Real-time substructuring techniques are currently an advanced experimental method for testing large size specimens in the laboratory. In dynamic substructuring, the whole tested system is split into two linked parts, the part of particular interest or nonlinearity, which is tested physically, and the remanding part which is tested numerically. To achieve near-perfect synchronization of the interface response between the physical specimen and the numerical model, a good controller is needed to compensate for transfer system dynamics, nonlinearities, uncertainties and time-varying parameters within the physical substructures.

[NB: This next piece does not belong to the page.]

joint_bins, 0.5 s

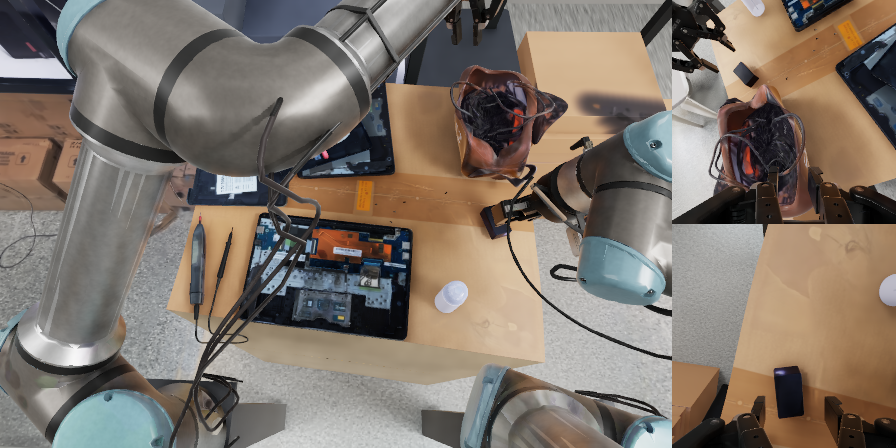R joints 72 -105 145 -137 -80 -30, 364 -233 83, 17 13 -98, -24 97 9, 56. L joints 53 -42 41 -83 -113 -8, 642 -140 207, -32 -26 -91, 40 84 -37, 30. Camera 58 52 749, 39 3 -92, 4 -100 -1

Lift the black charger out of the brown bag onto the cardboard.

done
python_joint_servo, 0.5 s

This paper presents the substructuring approach and control performance of the linear and the adaptive controllers for testing the dynamic characteristics of soil-structure-interaction system (SSI). This is difficult to emulate as an entire system in the laboratory because of the size and power supply limitations of the experimental facilities. A modified linear substructuring controller (MLSC) is proposed to replace the linear substructuring controller (LSC).The MLSC doesn't require the accurate mathematical model of the physical structure that is required by the LSC. The effects of parameter identification errors of physical structure and the shaking table on the control performance of the MLSC are analysed. An adaptive controller was designed to compensate for the errors from the simplification of the physical model in the MLSC, and from parameter identification errors. Comparative simulation and experimental tests were then performed to evaluate the performance of the MLSC and the adaptive controller.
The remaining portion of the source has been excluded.